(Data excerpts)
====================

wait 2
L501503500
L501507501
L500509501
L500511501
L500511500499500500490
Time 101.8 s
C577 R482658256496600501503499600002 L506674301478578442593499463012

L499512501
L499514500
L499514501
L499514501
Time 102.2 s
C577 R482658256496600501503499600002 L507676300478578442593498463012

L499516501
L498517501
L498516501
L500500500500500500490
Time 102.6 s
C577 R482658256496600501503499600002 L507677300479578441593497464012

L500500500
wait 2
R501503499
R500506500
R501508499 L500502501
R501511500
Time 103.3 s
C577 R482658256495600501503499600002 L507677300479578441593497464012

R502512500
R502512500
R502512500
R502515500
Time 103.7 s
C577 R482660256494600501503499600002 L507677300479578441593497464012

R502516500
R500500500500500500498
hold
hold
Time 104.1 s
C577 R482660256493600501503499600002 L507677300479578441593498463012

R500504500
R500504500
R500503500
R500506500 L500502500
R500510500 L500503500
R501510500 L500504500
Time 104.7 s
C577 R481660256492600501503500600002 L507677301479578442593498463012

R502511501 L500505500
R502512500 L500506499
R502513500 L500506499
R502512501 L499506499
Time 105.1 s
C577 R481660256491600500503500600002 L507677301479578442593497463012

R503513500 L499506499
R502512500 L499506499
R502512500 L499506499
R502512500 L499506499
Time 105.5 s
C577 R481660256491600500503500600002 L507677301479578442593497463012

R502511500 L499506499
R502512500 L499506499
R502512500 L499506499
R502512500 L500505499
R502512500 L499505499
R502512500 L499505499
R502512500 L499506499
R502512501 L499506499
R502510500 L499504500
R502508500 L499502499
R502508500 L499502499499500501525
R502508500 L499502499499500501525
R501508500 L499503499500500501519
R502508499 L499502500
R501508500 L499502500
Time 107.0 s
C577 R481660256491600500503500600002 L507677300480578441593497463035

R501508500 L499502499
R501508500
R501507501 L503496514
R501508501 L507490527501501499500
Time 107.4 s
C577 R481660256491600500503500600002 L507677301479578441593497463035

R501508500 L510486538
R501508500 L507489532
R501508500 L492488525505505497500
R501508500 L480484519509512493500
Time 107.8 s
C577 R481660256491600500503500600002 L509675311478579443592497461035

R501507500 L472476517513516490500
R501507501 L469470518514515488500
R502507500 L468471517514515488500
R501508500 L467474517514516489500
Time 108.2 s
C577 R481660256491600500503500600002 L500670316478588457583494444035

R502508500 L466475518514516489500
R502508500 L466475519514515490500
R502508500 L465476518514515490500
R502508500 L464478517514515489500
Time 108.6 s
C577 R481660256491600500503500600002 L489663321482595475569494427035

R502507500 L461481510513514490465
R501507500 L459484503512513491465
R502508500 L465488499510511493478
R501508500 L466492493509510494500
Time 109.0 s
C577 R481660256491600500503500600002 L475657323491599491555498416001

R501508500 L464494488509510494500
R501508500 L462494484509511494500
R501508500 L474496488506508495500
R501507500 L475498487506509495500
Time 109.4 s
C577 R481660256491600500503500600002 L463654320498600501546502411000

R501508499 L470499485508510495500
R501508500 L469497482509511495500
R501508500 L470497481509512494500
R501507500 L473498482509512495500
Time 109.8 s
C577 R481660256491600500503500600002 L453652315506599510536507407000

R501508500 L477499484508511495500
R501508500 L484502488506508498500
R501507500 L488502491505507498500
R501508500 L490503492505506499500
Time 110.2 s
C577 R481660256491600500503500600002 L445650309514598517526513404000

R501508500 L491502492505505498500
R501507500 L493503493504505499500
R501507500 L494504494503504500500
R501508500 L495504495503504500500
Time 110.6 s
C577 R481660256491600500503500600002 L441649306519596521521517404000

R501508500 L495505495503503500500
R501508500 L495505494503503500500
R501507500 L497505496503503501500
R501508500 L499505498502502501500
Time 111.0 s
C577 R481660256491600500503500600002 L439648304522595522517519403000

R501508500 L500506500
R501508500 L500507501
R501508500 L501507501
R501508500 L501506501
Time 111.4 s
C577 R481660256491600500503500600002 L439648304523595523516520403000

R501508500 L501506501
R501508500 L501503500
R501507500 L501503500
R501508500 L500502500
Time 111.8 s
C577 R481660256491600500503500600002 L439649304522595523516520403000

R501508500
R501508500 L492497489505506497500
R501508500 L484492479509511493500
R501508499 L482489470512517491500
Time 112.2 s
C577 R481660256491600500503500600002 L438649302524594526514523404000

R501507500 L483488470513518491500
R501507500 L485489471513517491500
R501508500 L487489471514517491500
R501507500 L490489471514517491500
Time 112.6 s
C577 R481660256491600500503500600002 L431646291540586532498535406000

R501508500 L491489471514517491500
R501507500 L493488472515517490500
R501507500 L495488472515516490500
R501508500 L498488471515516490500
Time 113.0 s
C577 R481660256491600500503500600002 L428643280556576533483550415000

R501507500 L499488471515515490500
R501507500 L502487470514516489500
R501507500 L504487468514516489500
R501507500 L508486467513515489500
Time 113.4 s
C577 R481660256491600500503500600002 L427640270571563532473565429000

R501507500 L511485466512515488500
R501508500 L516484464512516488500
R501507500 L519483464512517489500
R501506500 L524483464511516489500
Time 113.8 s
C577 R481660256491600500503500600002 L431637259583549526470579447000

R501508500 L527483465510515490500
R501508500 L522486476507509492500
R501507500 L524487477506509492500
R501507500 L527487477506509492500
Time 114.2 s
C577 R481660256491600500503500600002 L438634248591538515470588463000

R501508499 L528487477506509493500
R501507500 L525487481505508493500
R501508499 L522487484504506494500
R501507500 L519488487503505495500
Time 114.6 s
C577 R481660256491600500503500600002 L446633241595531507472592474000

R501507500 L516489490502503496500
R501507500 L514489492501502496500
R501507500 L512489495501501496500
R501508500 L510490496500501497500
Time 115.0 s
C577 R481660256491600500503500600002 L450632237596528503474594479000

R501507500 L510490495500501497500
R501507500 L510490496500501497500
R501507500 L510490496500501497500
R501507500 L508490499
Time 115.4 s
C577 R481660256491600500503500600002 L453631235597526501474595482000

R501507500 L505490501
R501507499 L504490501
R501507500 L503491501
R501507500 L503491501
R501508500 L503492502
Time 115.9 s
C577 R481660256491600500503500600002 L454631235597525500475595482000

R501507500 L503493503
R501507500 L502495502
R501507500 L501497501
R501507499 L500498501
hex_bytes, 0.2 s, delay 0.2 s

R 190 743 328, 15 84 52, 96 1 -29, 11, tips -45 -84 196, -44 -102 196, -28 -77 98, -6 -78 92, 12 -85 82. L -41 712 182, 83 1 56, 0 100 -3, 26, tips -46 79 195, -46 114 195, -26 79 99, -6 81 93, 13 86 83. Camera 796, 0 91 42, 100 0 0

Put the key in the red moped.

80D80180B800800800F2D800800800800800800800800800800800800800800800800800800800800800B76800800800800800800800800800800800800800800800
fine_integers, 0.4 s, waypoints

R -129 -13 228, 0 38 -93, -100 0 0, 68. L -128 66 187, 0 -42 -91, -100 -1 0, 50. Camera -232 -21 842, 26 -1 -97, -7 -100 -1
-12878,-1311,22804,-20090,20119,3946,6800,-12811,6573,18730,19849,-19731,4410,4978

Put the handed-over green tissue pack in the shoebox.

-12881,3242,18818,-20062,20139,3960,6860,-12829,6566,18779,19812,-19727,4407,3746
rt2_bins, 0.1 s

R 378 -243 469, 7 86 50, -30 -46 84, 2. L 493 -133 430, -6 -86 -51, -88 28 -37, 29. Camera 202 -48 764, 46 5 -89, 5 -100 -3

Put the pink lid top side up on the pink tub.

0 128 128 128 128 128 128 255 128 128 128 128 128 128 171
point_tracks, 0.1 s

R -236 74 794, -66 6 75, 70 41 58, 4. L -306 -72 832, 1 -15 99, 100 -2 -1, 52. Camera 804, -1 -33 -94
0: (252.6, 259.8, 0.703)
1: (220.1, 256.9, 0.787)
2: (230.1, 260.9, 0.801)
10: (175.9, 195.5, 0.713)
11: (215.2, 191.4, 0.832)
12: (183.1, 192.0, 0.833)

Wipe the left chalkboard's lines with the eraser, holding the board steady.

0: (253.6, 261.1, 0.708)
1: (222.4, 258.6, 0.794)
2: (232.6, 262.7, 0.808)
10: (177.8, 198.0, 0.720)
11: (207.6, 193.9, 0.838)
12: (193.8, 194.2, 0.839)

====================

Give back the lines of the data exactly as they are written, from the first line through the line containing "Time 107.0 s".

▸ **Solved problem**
wait 2
L501503500
L501507501
L500509501
L500511501
L500511500499500500490
Time 101.8 s
C577 R482658256496600501503499600002 L506674301478578442593499463012

L499512501
L499514500
L499514501
L499514501
Time 102.2 s
C577 R482658256496600501503499600002 L507676300478578442593498463012

L499516501
L498517501
L498516501
L500500500500500500490
Time 102.6 s
C577 R482658256496600501503499600002 L507677300479578441593497464012

L500500500
wait 2
R501503499
R500506500
R501508499 L500502501
R501511500
Time 103.3 s
C577 R482658256495600501503499600002 L507677300479578441593497464012

R502512500
R502512500
R502512500
R502515500
Time 103.7 s
C577 R482660256494600501503499600002 L507677300479578441593497464012

R502516500
R500500500500500500498
hold
hold
Time 104.1 s
C577 R482660256493600501503499600002 L507677300479578441593498463012

R500504500
R500504500
R500503500
R500506500 L500502500
R500510500 L500503500
R501510500 L500504500
Time 104.7 s
C577 R481660256492600501503500600002 L507677301479578442593498463012

R502511501 L500505500
R502512500 L500506499
R502513500 L500506499
R502512501 L499506499
Time 105.1 s
C577 R481660256491600500503500600002 L507677301479578442593497463012

R503513500 L499506499
R502512500 L499506499
R502512500 L499506499
R502512500 L499506499
Time 105.5 s
C577 R481660256491600500503500600002 L507677301479578442593497463012

R502511500 L499506499
R502512500 L499506499
R502512500 L499506499
R502512500 L500505499
R502512500 L499505499
R502512500 L499505499
R502512500 L499506499
R502512501 L499506499
R502510500 L499504500
R502508500 L499502499
R502508500 L499502499499500501525
R502508500 L499502499499500501525
R501508500 L499503499500500501519
R502508499 L499502500
R501508500 L499502500
Time 107.0 s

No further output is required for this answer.